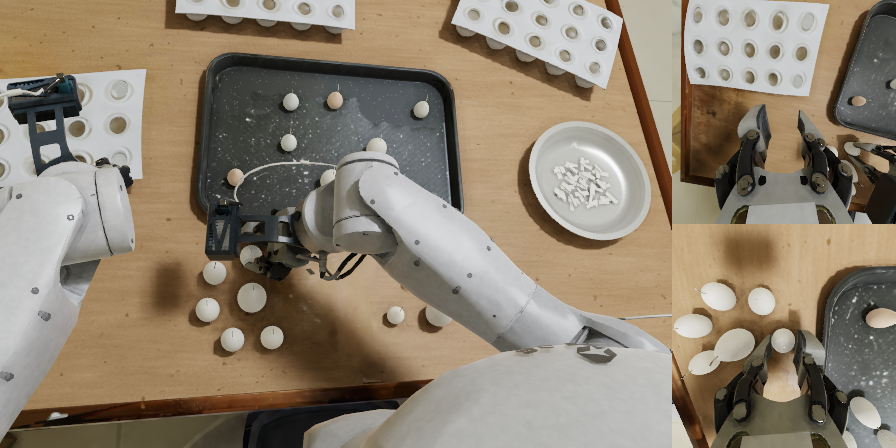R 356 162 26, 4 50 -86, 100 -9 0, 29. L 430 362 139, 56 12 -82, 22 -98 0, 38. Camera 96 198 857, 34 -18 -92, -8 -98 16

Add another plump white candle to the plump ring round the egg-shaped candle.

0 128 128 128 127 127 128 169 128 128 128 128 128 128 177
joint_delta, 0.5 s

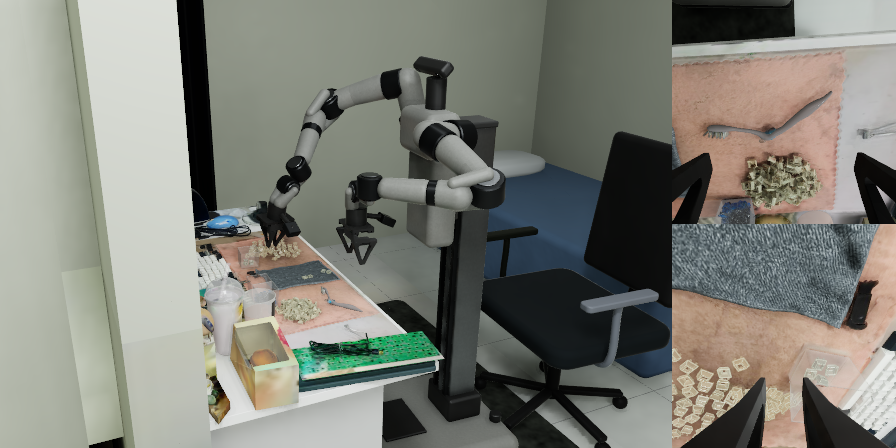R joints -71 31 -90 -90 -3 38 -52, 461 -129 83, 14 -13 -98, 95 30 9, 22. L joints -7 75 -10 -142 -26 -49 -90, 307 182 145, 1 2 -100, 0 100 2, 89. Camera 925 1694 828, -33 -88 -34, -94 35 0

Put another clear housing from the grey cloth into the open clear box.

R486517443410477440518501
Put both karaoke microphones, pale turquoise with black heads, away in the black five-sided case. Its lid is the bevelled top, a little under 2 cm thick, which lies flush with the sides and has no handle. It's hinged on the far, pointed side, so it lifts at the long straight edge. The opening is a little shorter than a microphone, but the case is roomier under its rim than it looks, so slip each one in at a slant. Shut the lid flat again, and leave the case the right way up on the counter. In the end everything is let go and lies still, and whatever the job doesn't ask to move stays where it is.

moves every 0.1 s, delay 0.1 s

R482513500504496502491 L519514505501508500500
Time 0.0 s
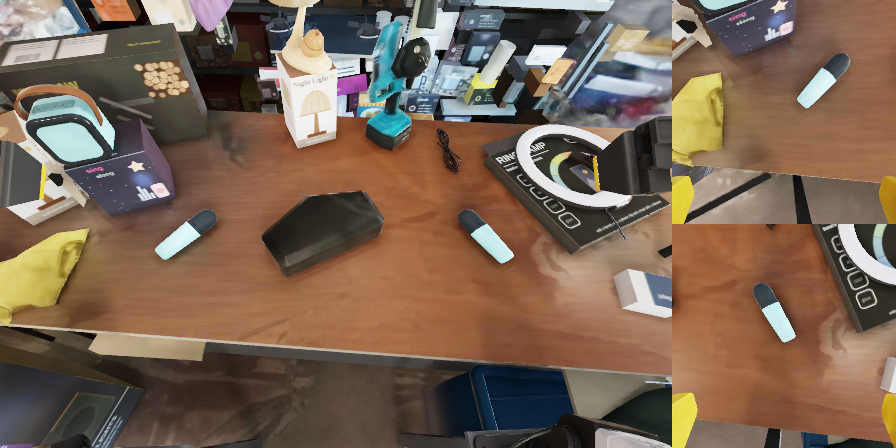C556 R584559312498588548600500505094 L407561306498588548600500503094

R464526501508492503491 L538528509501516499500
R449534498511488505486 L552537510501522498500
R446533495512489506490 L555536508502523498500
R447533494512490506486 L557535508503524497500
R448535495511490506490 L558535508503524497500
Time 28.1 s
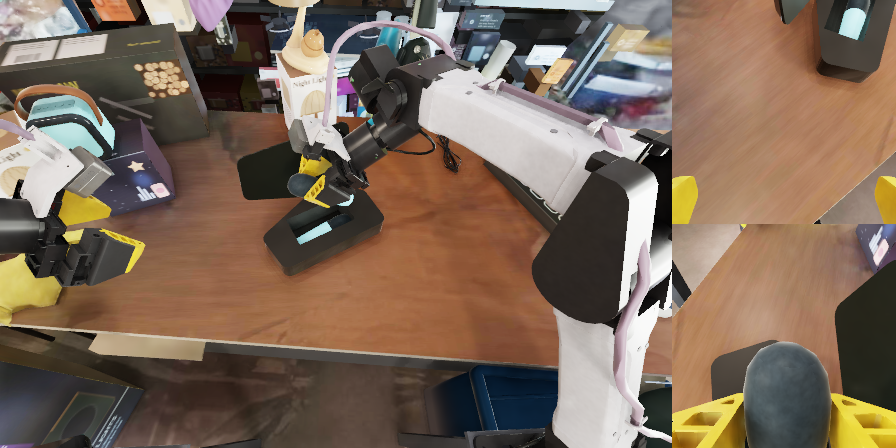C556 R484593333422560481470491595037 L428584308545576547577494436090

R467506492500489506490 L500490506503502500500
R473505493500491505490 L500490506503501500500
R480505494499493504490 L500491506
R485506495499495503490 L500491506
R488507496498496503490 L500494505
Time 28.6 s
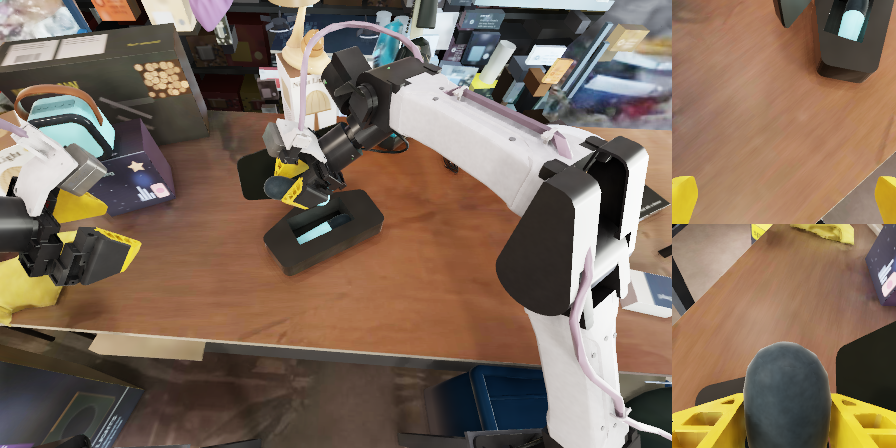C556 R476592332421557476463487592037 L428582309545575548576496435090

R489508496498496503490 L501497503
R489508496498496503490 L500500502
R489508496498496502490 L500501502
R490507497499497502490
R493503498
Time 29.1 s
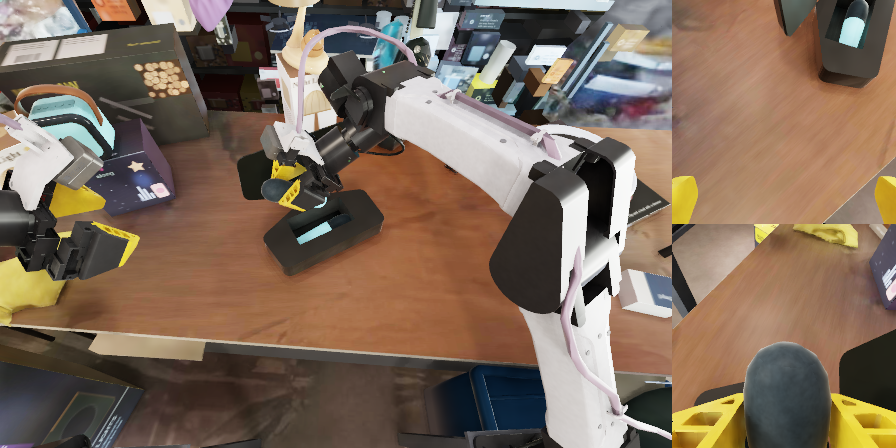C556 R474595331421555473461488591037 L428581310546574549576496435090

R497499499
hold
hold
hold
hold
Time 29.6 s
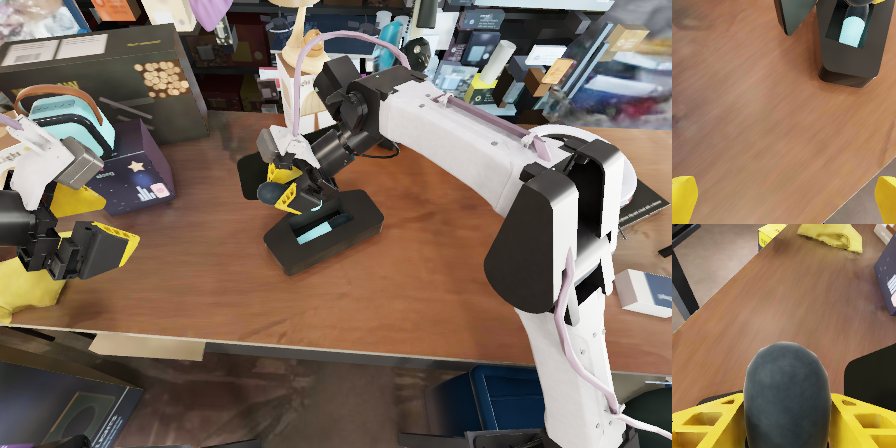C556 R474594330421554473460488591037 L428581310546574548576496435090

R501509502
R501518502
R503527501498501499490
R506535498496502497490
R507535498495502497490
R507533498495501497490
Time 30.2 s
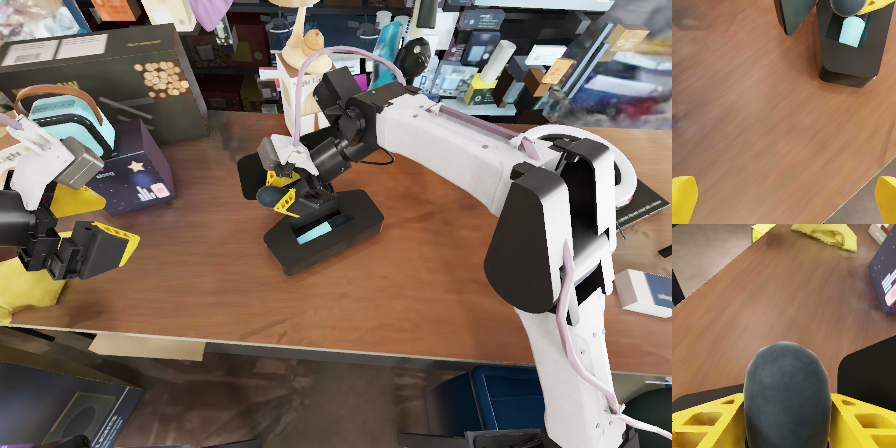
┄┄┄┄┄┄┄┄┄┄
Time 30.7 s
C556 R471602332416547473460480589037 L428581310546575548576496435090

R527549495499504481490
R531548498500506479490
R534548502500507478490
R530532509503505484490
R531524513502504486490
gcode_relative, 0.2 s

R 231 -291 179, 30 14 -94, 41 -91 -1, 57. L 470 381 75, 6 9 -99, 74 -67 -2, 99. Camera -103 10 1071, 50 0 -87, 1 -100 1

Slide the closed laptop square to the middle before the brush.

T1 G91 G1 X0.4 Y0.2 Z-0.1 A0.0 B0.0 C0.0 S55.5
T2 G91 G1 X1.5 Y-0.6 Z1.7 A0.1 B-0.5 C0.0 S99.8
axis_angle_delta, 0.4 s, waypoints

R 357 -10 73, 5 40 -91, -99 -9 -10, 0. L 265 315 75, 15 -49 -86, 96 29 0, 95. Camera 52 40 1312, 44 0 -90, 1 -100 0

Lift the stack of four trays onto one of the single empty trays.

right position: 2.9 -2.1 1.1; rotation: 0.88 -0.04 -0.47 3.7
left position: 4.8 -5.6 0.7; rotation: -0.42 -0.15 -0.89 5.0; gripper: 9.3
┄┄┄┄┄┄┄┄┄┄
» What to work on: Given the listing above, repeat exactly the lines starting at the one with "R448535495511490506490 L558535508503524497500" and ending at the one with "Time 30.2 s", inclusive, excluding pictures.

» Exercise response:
R448535495511490506490 L558535508503524497500
Time 28.1 s
C556 R484593333422560481470491595037 L428584308545576547577494436090

R467506492500489506490 L500490506503502500500
R473505493500491505490 L500490506503501500500
R480505494499493504490 L500491506
R485506495499495503490 L500491506
R488507496498496503490 L500494505
Time 28.6 s
C556 R476592332421557476463487592037 L428582309545575548576496435090

R489508496498496503490 L501497503
R489508496498496503490 L500500502
R489508496498496502490 L500501502
R490507497499497502490
R493503498
Time 29.1 s
C556 R474595331421555473461488591037 L428581310546574549576496435090

R497499499
hold
hold
hold
hold
Time 29.6 s
C556 R474594330421554473460488591037 L428581310546574548576496435090

R501509502
R501518502
R503527501498501499490
R506535498496502497490
R507535498495502497490
R507533498495501497490
Time 30.2 s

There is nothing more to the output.